アベノミクス大失敗!日銀がお金を刷ったのにデフレが改善されない

  • 26 September 2015
  • のぶやん

経済学から見ると、明らかにおかしなことが起こっています。政府が200兆円ー300兆円もの国債を大量に発行して、それを市場に出した後で日銀に買わせることで市場に大量の通貨を投入したはずでした。一時的に改善されたように見えたデフレが改善されず、物価は上昇しませんでした。日銀が大規模に金融緩和を行っているにも関わらず、その効果が出ていないという状況になってしまっています。

金融緩和政策の大失敗

日銀が通貨を大量に供給しているにも関わらず、通貨の価値が上昇して、物価が下落していくという現象が起こってしまっています。日銀の説明では、物価をじわじわと少しずつあげていくという説明がなされていましたが、2013年から上昇を始めた物価は、消費税増税を契機にして下落に転じてしまって、それからマイナス物価へと突入してしまいました。

過去10年の金利水準を見てみる(JBTのサイト)と、金利が大幅に低下している事が分かります。市場から見ると、日銀が国債を買い入れているという安心感があるので、金利が更に低下する要因になってしまっています。
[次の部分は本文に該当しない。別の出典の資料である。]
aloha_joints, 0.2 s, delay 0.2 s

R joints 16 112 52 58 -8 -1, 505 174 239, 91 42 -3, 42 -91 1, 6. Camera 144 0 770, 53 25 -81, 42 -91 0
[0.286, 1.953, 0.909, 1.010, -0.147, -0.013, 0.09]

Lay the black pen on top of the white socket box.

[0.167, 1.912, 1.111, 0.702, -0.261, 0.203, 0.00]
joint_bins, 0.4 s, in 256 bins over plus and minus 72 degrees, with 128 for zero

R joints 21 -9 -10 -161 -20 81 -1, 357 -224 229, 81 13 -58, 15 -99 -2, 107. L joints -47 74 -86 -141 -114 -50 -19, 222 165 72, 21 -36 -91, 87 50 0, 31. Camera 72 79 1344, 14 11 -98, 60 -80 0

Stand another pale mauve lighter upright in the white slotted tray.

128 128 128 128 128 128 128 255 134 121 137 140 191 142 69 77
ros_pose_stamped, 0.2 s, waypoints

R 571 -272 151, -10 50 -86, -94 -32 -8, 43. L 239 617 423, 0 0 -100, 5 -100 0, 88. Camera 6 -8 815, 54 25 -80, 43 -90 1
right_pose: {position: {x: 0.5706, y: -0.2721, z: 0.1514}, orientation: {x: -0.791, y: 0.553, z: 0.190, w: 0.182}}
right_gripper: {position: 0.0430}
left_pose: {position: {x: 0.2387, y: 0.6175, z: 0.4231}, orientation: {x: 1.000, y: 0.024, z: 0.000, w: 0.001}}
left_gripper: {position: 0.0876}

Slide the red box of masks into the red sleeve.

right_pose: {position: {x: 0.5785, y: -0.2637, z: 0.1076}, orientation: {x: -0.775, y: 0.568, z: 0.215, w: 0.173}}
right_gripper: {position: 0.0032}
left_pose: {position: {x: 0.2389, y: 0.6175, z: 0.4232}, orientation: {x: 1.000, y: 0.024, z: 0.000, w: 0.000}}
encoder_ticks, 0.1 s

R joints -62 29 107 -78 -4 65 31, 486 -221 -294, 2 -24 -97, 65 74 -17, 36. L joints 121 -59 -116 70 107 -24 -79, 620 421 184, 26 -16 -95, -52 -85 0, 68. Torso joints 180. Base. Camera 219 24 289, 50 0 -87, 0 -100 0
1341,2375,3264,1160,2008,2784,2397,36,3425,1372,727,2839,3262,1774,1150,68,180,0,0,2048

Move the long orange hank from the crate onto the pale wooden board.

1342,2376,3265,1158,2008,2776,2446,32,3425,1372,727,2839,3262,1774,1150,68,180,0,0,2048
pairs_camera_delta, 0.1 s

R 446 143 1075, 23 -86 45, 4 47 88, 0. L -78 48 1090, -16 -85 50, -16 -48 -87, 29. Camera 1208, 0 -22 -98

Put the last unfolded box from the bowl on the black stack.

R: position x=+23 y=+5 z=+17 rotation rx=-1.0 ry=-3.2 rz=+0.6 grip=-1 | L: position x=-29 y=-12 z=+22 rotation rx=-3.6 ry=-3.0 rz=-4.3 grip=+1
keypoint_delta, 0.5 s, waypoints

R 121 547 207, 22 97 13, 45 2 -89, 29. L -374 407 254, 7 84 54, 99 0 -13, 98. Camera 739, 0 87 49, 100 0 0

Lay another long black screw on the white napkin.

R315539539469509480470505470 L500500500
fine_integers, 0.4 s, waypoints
日銀が国債を買い入れるという安心感は、市場が政府が発行する国債を買い続ける事でもあるのですが、そうして膨らんだ政府の借金が1000兆円を超えています。

日銀の直接引き受けという禁じ手は?

物価を単に上昇させるというのであれば、日銀が政府の国債を直接引き受けて、政府にお金を渡せば良いと考える人もいるかもしれません。それは、日銀がお金を大量に刷るという手法と変わらず、通貨の価値を大幅に下落させる事につながります。そうした返済を放棄するような無責任なやり方は、国内、海外から日本円の信用を失わせる危険性があります。通貨の信用が失われると、国際的取引に日本円が使われなくなってしまって大打撃になります。クレジットカードを返済しなかったようなものです。
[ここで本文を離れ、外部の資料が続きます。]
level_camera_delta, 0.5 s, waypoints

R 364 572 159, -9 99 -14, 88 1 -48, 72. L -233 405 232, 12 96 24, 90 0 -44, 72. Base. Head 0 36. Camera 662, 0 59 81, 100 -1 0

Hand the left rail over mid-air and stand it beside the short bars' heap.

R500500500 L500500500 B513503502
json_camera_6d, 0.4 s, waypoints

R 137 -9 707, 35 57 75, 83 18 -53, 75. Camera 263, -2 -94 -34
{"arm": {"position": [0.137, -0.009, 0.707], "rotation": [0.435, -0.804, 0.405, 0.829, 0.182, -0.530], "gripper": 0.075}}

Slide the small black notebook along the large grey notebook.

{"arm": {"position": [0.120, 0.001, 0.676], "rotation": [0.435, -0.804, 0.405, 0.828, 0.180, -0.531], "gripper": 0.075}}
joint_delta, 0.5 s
日本人としては、通貨の信頼を保つために何としてでも、膨大な政府債を返済しなければいけないのですけど、その為に消費税の10%増税程度では、既にどうしようもない状況になってしまっています。何故ならば、消費税10%に上昇させると決まった前の時点で、その金をすでに使いきってしまっているからです。収入が入るという前提で、クレジットカードをガンガン使い込んでしまったようなものです。


 

日本円が何故か信頼されている

日本円がまだ信頼されているのは、日本人が(特に高齢者)が生きる為に大量の資産を保有しているからです。それは、高齢者が将来的に生きる為に必要となる貯蓄などであり、贅沢できるような性質のお金ではありません。年金基金であったり、預金通帳に入っている高齢者の年金がそれに当たります。おかしな話ですが、若者が少ない日本において、高齢者のお金が日本の信用力を示すものになっているのです。
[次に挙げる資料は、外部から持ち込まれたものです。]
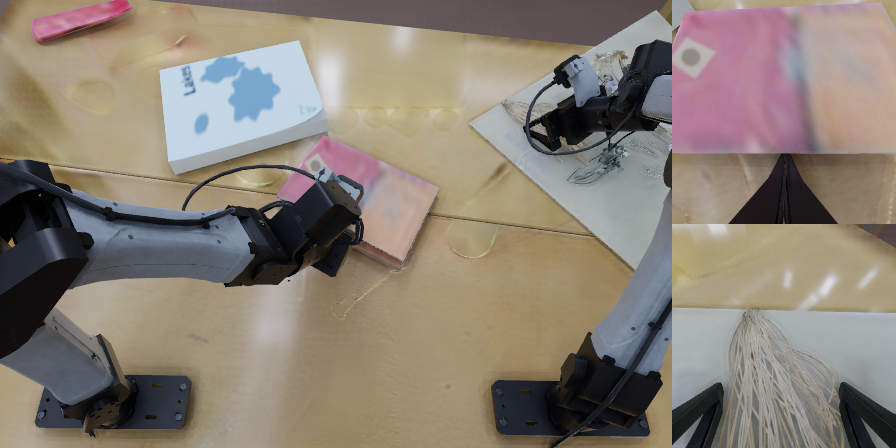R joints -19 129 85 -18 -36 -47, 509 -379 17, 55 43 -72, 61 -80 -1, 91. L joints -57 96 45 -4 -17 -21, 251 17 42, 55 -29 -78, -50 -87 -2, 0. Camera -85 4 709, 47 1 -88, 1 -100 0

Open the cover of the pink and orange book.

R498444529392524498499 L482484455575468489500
日本の現在の状況としては、この高齢者の蓄えた資産を担保にしながら、どんどん借り入れを増やしているような状況です。もし、日本政府がお金を返せないような状況が発生してしまったら、この担保にしているお金を吸い上げてでもお金の返済に充てなくてはいけなくなります。それが預金封鎖という事になるのですが、恐ろしい事に日本は先日預金封鎖を行ったキプロスなどと経済規模がまったく異なります。

一度、預金封鎖が行われた事で、政府に対する信用が回復すれば問題がないのですが、信用が回復する可能性というものは極めて低いものであり、信用が回復しなければ円を保有する人が皆無となって、日本円が信頼されなくなって価値を失います。一時的に預金封鎖を行ったとしても、国の借金である国債を少し償還できる程度にすぎず、延命措置にしかなりません。現在の日本国債は、日本人の預金のすべてを担保した規模にまで膨れ上がっており、それを解消する事は無理だからです。

少子高齢化と社会保障の問題

既に日本でデフレを解消する事は、高齢者が一方的に増加する中で不可能なようにも見えます。少子高齢化が加速しており、高齢者こそお金を積極的に使おうとはしません。お金を積極的に使おうとする若者世代は、お金を持っていないので使いようがないので節約の中で生活している人がほとんどです。贅沢品などを購入する人もほとんどいません。財政再建を進めようとして増税などを行えば行うほど、人々は更に消費に慎重になって、お金を使わないという悪循環に陥ってしまうからです。